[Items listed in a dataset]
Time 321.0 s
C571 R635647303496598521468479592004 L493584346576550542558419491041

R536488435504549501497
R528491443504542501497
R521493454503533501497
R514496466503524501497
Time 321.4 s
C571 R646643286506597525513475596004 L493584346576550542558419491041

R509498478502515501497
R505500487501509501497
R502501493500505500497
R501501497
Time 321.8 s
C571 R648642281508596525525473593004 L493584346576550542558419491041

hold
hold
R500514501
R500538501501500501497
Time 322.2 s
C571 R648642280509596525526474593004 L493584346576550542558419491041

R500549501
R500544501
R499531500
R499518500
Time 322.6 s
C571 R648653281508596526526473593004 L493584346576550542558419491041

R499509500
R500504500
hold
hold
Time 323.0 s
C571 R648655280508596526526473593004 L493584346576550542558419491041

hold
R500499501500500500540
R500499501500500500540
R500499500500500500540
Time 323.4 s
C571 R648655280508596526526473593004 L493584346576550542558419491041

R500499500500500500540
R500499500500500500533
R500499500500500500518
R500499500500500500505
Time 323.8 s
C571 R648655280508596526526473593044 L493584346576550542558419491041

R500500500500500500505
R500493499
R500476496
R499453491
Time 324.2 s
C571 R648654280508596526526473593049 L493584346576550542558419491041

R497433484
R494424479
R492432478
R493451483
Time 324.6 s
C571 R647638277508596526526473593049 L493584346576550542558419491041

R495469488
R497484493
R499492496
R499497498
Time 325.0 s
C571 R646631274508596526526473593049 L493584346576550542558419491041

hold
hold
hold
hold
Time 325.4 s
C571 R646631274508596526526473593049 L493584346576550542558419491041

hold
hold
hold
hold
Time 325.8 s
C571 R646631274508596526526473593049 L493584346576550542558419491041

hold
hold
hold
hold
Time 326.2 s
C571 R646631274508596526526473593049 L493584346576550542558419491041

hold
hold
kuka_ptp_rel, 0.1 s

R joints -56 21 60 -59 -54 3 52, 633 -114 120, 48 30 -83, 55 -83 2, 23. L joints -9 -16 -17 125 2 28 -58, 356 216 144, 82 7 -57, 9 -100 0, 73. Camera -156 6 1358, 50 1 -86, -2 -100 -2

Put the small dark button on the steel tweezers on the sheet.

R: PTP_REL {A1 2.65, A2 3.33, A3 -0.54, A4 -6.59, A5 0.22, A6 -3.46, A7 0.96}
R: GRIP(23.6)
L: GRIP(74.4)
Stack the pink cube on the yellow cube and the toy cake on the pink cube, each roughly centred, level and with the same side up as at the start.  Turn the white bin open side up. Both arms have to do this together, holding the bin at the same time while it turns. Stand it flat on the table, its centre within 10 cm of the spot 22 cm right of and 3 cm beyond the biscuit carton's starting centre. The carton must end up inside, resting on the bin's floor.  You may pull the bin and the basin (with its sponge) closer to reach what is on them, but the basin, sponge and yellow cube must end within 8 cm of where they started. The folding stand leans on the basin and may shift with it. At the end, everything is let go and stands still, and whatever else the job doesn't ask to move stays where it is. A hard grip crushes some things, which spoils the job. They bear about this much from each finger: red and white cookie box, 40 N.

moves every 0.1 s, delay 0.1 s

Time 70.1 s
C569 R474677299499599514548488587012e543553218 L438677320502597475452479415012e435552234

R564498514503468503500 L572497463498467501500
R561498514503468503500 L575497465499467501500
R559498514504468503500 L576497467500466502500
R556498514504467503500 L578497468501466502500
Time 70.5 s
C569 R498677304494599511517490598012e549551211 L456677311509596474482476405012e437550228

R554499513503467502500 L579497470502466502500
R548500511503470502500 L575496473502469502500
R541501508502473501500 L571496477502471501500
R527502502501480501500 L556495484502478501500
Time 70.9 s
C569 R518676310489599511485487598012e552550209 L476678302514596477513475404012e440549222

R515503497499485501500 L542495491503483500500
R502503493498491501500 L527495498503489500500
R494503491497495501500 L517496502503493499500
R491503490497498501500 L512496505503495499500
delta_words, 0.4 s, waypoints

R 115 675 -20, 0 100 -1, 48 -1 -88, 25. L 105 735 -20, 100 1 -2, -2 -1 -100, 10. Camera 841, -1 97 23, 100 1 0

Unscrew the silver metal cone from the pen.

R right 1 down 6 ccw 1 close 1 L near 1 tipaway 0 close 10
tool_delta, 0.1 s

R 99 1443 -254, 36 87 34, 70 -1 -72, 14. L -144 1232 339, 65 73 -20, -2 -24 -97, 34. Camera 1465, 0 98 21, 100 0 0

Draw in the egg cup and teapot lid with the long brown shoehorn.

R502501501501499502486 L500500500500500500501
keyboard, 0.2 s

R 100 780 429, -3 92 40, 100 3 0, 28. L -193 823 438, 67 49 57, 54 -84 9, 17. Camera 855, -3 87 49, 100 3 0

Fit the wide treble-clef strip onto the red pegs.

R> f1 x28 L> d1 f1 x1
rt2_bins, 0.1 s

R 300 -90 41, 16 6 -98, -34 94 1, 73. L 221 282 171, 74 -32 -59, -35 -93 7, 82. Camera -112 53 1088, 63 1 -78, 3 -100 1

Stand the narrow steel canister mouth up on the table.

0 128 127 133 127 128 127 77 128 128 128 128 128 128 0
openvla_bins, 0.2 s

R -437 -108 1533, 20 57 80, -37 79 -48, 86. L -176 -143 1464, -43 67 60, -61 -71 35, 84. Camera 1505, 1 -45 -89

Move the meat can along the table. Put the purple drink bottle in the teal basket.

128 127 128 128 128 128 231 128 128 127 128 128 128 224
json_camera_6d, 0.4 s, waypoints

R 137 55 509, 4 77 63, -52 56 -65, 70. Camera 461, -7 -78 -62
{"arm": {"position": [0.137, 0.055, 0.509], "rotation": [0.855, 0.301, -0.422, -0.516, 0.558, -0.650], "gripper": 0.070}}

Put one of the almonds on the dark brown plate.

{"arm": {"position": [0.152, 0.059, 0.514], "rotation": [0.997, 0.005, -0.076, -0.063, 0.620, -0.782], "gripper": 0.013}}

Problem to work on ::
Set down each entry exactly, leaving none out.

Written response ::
Time 321.0 s
C571 R635647303496598521468479592004 L493584346576550542558419491041

R536488435504549501497
R528491443504542501497
R521493454503533501497
R514496466503524501497
Time 321.4 s
C571 R646643286506597525513475596004 L493584346576550542558419491041

R509498478502515501497
R505500487501509501497
R502501493500505500497
R501501497
Time 321.8 s
C571 R648642281508596525525473593004 L493584346576550542558419491041

hold
hold
R500514501
R500538501501500501497
Time 322.2 s
C571 R648642280509596525526474593004 L493584346576550542558419491041

R500549501
R500544501
R499531500
R499518500
Time 322.6 s
C571 R648653281508596526526473593004 L493584346576550542558419491041

R499509500
R500504500
hold
hold
Time 323.0 s
C571 R648655280508596526526473593004 L493584346576550542558419491041

hold
R500499501500500500540
R500499501500500500540
R500499500500500500540
Time 323.4 s
C571 R648655280508596526526473593004 L493584346576550542558419491041

R500499500500500500540
R500499500500500500533
R500499500500500500518
R500499500500500500505
Time 323.8 s
C571 R648655280508596526526473593044 L493584346576550542558419491041

R500500500500500500505
R500493499
R500476496
R499453491
Time 324.2 s
C571 R648654280508596526526473593049 L493584346576550542558419491041

R497433484
R494424479
R492432478
R493451483
Time 324.6 s
C571 R647638277508596526526473593049 L493584346576550542558419491041

R495469488
R497484493
R499492496
R499497498
Time 325.0 s
C571 R646631274508596526526473593049 L493584346576550542558419491041

hold
hold
hold
hold
Time 325.4 s
C571 R646631274508596526526473593049 L493584346576550542558419491041

hold
hold
hold
hold
Time 325.8 s
C571 R646631274508596526526473593049 L493584346576550542558419491041

hold
hold
hold
hold
Time 326.2 s
C571 R646631274508596526526473593049 L493584346576550542558419491041

hold
hold
kuka_ptp_rel, 0.1 s

R joints -56 21 60 -59 -54 3 52, 633 -114 120, 48 30 -83, 55 -83 2, 23. L joints -9 -16 -17 125 2 28 -58, 356 216 144, 82 7 -57, 9 -100 0, 73. Camera -156 6 1358, 50 1 -86, -2 -100 -2

Put the small dark button on the steel tweezers on the sheet.

R: PTP_REL {A1 2.65, A2 3.33, A3 -0.54, A4 -6.59, A5 0.22, A6 -3.46, A7 0.96}
R: GRIP(23.6)
L: GRIP(74.4)
Stack the pink cube on the yellow cube and the toy cake on the pink cube, each roughly centred, level and with the same side up as at the start.  Turn the white bin open side up. Both arms have to do this together, holding the bin at the same time while it turns. Stand it flat on the table, its centre within 10 cm of the spot 22 cm right of and 3 cm beyond the biscuit carton's starting centre. The carton must end up inside, resting on the bin's floor.  You may pull the bin and the basin (with its sponge) closer to reach what is on them, but the basin, sponge and yellow cube must end within 8 cm of where they started. The folding stand leans on the basin and may shift with it. At the end, everything is let go and stands still, and whatever else the job doesn't ask to move stays where it is. A hard grip crushes some things, which spoils the job. They bear about this much from each finger: red and white cookie box, 40 N.

moves every 0.1 s, delay 0.1 s

Time 70.1 s
C569 R474677299499599514548488587012e543553218 L438677320502597475452479415012e435552234

R564498514503468503500 L572497463498467501500
R561498514503468503500 L575497465499467501500
R559498514504468503500 L576497467500466502500
R556498514504467503500 L578497468501466502500
Time 70.5 s
C569 R498677304494599511517490598012e549551211 L456677311509596474482476405012e437550228

R554499513503467502500 L579497470502466502500
R548500511503470502500 L575496473502469502500
R541501508502473501500 L571496477502471501500
R527502502501480501500 L556495484502478501500
Time 70.9 s
C569 R518676310489599511485487598012e552550209 L476678302514596477513475404012e440549222

R515503497499485501500 L542495491503483500500
R502503493498491501500 L527495498503489500500
R494503491497495501500 L517496502503493499500
R491503490497498501500 L512496505503495499500
delta_words, 0.4 s, waypoints

R 115 675 -20, 0 100 -1, 48 -1 -88, 25. L 105 735 -20, 100 1 -2, -2 -1 -100, 10. Camera 841, -1 97 23, 100 1 0

Unscrew the silver metal cone from the pen.

R right 1 down 6 ccw 1 close 1 L near 1 tipaway 0 close 10
tool_delta, 0.1 s

R 99 1443 -254, 36 87 34, 70 -1 -72, 14. L -144 1232 339, 65 73 -20, -2 -24 -97, 34. Camera 1465, 0 98 21, 100 0 0

Draw in the egg cup and teapot lid with the long brown shoehorn.

R502501501501499502486 L500500500500500500501
keyboard, 0.2 s

R 100 780 429, -3 92 40, 100 3 0, 28. L -193 823 438, 67 49 57, 54 -84 9, 17. Camera 855, -3 87 49, 100 3 0

Fit the wide treble-clef strip onto the red pegs.

R> f1 x28 L> d1 f1 x1
rt2_bins, 0.1 s

R 300 -90 41, 16 6 -98, -34 94 1, 73. L 221 282 171, 74 -32 -59, -35 -93 7, 82. Camera -112 53 1088, 63 1 -78, 3 -100 1

Stand the narrow steel canister mouth up on the table.

0 128 127 133 127 128 127 77 128 128 128 128 128 128 0
openvla_bins, 0.2 s

R -437 -108 1533, 20 57 80, -37 79 -48, 86. L -176 -143 1464, -43 67 60, -61 -71 35, 84. Camera 1505, 1 -45 -89

Move the meat can along the table. Put the purple drink bottle in the teal basket.

128 127 128 128 128 128 231 128 128 127 128 128 128 224
json_camera_6d, 0.4 s, waypoints

R 137 55 509, 4 77 63, -52 56 -65, 70. Camera 461, -7 -78 -62
{"arm": {"position": [0.137, 0.055, 0.509], "rotation": [0.855, 0.301, -0.422, -0.516, 0.558, -0.650], "gripper": 0.070}}

Put one of the almonds on the dark brown plate.

{"arm": {"position": [0.152, 0.059, 0.514], "rotation": [0.997, 0.005, -0.076, -0.063, 0.620, -0.782], "gripper": 0.013}}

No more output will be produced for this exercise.